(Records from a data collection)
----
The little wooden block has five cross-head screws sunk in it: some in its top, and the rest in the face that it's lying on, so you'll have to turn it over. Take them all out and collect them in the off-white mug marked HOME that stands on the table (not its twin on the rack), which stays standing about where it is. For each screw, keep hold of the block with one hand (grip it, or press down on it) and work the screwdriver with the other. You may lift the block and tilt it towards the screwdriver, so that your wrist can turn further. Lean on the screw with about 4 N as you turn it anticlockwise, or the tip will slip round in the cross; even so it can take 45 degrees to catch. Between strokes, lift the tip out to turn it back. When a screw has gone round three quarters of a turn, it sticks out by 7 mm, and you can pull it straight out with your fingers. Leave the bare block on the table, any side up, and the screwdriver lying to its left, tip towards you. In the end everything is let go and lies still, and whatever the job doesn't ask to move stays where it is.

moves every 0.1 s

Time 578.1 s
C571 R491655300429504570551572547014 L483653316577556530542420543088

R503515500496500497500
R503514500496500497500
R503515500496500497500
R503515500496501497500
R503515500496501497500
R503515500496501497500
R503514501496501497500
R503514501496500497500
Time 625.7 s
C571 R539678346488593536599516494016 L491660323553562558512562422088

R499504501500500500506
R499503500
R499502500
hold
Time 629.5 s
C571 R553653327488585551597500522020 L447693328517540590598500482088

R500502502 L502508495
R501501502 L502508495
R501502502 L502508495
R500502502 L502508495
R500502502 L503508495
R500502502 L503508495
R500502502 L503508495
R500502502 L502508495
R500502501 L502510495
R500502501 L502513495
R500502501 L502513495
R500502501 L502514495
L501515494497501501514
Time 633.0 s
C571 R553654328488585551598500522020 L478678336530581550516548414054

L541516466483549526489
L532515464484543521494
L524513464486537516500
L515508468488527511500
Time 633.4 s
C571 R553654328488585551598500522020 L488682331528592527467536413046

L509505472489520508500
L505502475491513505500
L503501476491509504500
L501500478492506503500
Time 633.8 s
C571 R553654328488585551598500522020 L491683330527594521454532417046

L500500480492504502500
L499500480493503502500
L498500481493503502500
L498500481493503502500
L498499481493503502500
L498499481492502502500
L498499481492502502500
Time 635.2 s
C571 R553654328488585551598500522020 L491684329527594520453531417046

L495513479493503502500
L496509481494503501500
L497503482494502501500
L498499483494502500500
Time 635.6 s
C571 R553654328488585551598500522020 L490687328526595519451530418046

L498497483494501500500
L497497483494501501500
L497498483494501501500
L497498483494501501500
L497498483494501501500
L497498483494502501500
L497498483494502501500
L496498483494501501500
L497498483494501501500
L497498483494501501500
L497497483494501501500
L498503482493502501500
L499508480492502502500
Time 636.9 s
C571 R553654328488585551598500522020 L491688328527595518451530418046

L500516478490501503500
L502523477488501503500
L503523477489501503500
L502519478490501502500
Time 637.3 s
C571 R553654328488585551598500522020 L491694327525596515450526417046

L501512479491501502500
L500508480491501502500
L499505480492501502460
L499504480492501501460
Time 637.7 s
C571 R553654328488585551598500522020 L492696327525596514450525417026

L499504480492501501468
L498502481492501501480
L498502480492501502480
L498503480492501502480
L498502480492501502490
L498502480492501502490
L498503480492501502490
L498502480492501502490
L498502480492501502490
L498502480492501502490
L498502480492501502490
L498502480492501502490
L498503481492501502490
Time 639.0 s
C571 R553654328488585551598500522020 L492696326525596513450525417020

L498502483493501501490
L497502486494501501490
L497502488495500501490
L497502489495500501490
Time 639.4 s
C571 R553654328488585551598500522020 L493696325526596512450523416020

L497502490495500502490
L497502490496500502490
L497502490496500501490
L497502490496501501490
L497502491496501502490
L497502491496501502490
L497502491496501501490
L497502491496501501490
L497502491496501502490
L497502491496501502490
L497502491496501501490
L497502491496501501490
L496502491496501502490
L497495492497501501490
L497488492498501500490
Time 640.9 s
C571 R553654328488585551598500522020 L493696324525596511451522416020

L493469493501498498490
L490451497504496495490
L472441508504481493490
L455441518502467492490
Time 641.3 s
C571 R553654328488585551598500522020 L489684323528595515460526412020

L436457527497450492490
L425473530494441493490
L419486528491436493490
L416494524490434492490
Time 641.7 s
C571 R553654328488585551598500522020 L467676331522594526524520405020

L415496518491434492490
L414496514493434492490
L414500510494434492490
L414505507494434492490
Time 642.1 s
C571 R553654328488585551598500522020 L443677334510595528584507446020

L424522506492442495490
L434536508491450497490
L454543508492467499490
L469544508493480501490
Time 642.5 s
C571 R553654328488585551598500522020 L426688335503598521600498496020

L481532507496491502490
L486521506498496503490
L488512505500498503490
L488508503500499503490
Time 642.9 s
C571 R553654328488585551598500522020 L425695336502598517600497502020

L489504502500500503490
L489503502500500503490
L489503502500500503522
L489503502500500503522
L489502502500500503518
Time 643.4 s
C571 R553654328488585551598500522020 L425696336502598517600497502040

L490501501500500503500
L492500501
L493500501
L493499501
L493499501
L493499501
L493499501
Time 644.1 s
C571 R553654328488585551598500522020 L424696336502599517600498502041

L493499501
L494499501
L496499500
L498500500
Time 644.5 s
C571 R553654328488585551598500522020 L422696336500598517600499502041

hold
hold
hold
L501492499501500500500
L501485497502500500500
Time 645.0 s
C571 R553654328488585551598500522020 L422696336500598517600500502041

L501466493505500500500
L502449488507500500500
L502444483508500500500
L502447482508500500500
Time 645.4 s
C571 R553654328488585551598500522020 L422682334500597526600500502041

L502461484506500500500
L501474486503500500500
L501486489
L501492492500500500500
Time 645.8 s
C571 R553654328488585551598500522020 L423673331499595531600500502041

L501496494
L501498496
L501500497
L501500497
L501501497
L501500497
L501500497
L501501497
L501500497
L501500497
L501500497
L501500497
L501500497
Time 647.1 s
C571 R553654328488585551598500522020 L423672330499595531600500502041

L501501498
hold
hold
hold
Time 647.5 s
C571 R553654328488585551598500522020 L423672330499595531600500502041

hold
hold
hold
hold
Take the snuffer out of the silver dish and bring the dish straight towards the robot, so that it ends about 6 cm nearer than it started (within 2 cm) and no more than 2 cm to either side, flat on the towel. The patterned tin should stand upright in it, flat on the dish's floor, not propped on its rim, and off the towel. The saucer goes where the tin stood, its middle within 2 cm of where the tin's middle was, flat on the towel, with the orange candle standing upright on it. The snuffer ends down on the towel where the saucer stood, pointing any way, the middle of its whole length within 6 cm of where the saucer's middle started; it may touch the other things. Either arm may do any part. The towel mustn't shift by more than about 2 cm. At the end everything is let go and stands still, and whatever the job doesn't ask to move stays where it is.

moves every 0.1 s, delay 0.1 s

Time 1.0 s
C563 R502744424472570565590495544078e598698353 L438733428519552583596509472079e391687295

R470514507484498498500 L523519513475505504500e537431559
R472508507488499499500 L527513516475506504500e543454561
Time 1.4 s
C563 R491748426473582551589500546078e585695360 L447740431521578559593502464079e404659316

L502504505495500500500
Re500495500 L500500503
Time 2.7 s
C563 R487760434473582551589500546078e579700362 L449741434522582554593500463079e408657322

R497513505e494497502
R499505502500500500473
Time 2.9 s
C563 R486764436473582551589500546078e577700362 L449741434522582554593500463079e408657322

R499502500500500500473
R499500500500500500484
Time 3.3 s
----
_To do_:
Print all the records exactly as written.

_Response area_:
The little wooden block has five cross-head screws sunk in it: some in its top, and the rest in the face that it's lying on, so you'll have to turn it over. Take them all out and collect them in the off-white mug marked HOME that stands on the table (not its twin on the rack), which stays standing about where it is. For each screw, keep hold of the block with one hand (grip it, or press down on it) and work the screwdriver with the other. You may lift the block and tilt it towards the screwdriver, so that your wrist can turn further. Lean on the screw with about 4 N as you turn it anticlockwise, or the tip will slip round in the cross; even so it can take 45 degrees to catch. Between strokes, lift the tip out to turn it back. When a screw has gone round three quarters of a turn, it sticks out by 7 mm, and you can pull it straight out with your fingers. Leave the bare block on the table, any side up, and the screwdriver lying to its left, tip towards you. In the end everything is let go and lies still, and whatever the job doesn't ask to move stays where it is.

moves every 0.1 s

Time 578.1 s
C571 R491655300429504570551572547014 L483653316577556530542420543088

R503515500496500497500
R503514500496500497500
R503515500496500497500
R503515500496501497500
R503515500496501497500
R503515500496501497500
R503514501496501497500
R503514501496500497500
Time 625.7 s
C571 R539678346488593536599516494016 L491660323553562558512562422088

R499504501500500500506
R499503500
R499502500
hold
Time 629.5 s
C571 R553653327488585551597500522020 L447693328517540590598500482088

R500502502 L502508495
R501501502 L502508495
R501502502 L502508495
R500502502 L502508495
R500502502 L503508495
R500502502 L503508495
R500502502 L503508495
R500502502 L502508495
R500502501 L502510495
R500502501 L502513495
R500502501 L502513495
R500502501 L502514495
L501515494497501501514
Time 633.0 s
C571 R553654328488585551598500522020 L478678336530581550516548414054

L541516466483549526489
L532515464484543521494
L524513464486537516500
L515508468488527511500
Time 633.4 s
C571 R553654328488585551598500522020 L488682331528592527467536413046

L509505472489520508500
L505502475491513505500
L503501476491509504500
L501500478492506503500
Time 633.8 s
C571 R553654328488585551598500522020 L491683330527594521454532417046

L500500480492504502500
L499500480493503502500
L498500481493503502500
L498500481493503502500
L498499481493503502500
L498499481492502502500
L498499481492502502500
Time 635.2 s
C571 R553654328488585551598500522020 L491684329527594520453531417046

L495513479493503502500
L496509481494503501500
L497503482494502501500
L498499483494502500500
Time 635.6 s
C571 R553654328488585551598500522020 L490687328526595519451530418046

L498497483494501500500
L497497483494501501500
L497498483494501501500
L497498483494501501500
L497498483494501501500
L497498483494502501500
L497498483494502501500
L496498483494501501500
L497498483494501501500
L497498483494501501500
L497497483494501501500
L498503482493502501500
L499508480492502502500
Time 636.9 s
C571 R553654328488585551598500522020 L491688328527595518451530418046

L500516478490501503500
L502523477488501503500
L503523477489501503500
L502519478490501502500
Time 637.3 s
C571 R553654328488585551598500522020 L491694327525596515450526417046

L501512479491501502500
L500508480491501502500
L499505480492501502460
L499504480492501501460
Time 637.7 s
C571 R553654328488585551598500522020 L492696327525596514450525417026

L499504480492501501468
L498502481492501501480
L498502480492501502480
L498503480492501502480
L498502480492501502490
L498502480492501502490
L498503480492501502490
L498502480492501502490
L498502480492501502490
L498502480492501502490
L498502480492501502490
L498502480492501502490
L498503481492501502490
Time 639.0 s
C571 R553654328488585551598500522020 L492696326525596513450525417020

L498502483493501501490
L497502486494501501490
L497502488495500501490
L497502489495500501490
Time 639.4 s
C571 R553654328488585551598500522020 L493696325526596512450523416020

L497502490495500502490
L497502490496500502490
L497502490496500501490
L497502490496501501490
L497502491496501502490
L497502491496501502490
L497502491496501501490
L497502491496501501490
L497502491496501502490
L497502491496501502490
L497502491496501501490
L497502491496501501490
L496502491496501502490
L497495492497501501490
L497488492498501500490
Time 640.9 s
C571 R553654328488585551598500522020 L493696324525596511451522416020

L493469493501498498490
L490451497504496495490
L472441508504481493490
L455441518502467492490
Time 641.3 s
C571 R553654328488585551598500522020 L489684323528595515460526412020

L436457527497450492490
L425473530494441493490
L419486528491436493490
L416494524490434492490
Time 641.7 s
C571 R553654328488585551598500522020 L467676331522594526524520405020

L415496518491434492490
L414496514493434492490
L414500510494434492490
L414505507494434492490
Time 642.1 s
C571 R553654328488585551598500522020 L443677334510595528584507446020

L424522506492442495490
L434536508491450497490
L454543508492467499490
L469544508493480501490
Time 642.5 s
C571 R553654328488585551598500522020 L426688335503598521600498496020

L481532507496491502490
L486521506498496503490
L488512505500498503490
L488508503500499503490
Time 642.9 s
C571 R553654328488585551598500522020 L425695336502598517600497502020

L489504502500500503490
L489503502500500503490
L489503502500500503522
L489503502500500503522
L489502502500500503518
Time 643.4 s
C571 R553654328488585551598500522020 L425696336502598517600497502040

L490501501500500503500
L492500501
L493500501
L493499501
L493499501
L493499501
L493499501
Time 644.1 s
C571 R553654328488585551598500522020 L424696336502599517600498502041

L493499501
L494499501
L496499500
L498500500
Time 644.5 s
C571 R553654328488585551598500522020 L422696336500598517600499502041

hold
hold
hold
L501492499501500500500
L501485497502500500500
Time 645.0 s
C571 R553654328488585551598500522020 L422696336500598517600500502041

L501466493505500500500
L502449488507500500500
L502444483508500500500
L502447482508500500500
Time 645.4 s
C571 R553654328488585551598500522020 L422682334500597526600500502041

L502461484506500500500
L501474486503500500500
L501486489
L501492492500500500500
Time 645.8 s
C571 R553654328488585551598500522020 L423673331499595531600500502041

L501496494
L501498496
L501500497
L501500497
L501501497
L501500497
L501500497
L501501497
L501500497
L501500497
L501500497
L501500497
L501500497
Time 647.1 s
C571 R553654328488585551598500522020 L423672330499595531600500502041

L501501498
hold
hold
hold
Time 647.5 s
C571 R553654328488585551598500522020 L423672330499595531600500502041

hold
hold
hold
hold
Take the snuffer out of the silver dish and bring the dish straight towards the robot, so that it ends about 6 cm nearer than it started (within 2 cm) and no more than 2 cm to either side, flat on the towel. The patterned tin should stand upright in it, flat on the dish's floor, not propped on its rim, and off the towel. The saucer goes where the tin stood, its middle within 2 cm of where the tin's middle was, flat on the towel, with the orange candle standing upright on it. The snuffer ends down on the towel where the saucer stood, pointing any way, the middle of its whole length within 6 cm of where the saucer's middle started; it may touch the other things. Either arm may do any part. The towel mustn't shift by more than about 2 cm. At the end everything is let go and stands still, and whatever the job doesn't ask to move stays where it is.

moves every 0.1 s, delay 0.1 s

Time 1.0 s
C563 R502744424472570565590495544078e598698353 L438733428519552583596509472079e391687295

R470514507484498498500 L523519513475505504500e537431559
R472508507488499499500 L527513516475506504500e543454561
Time 1.4 s
C563 R491748426473582551589500546078e585695360 L447740431521578559593502464079e404659316

L502504505495500500500
Re500495500 L500500503
Time 2.7 s
C563 R487760434473582551589500546078e579700362 L449741434522582554593500463079e408657322

R497513505e494497502
R499505502500500500473
Time 2.9 s
C563 R486764436473582551589500546078e577700362 L449741434522582554593500463079e408657322

R499502500500500500473
R499500500500500500484
Time 3.3 s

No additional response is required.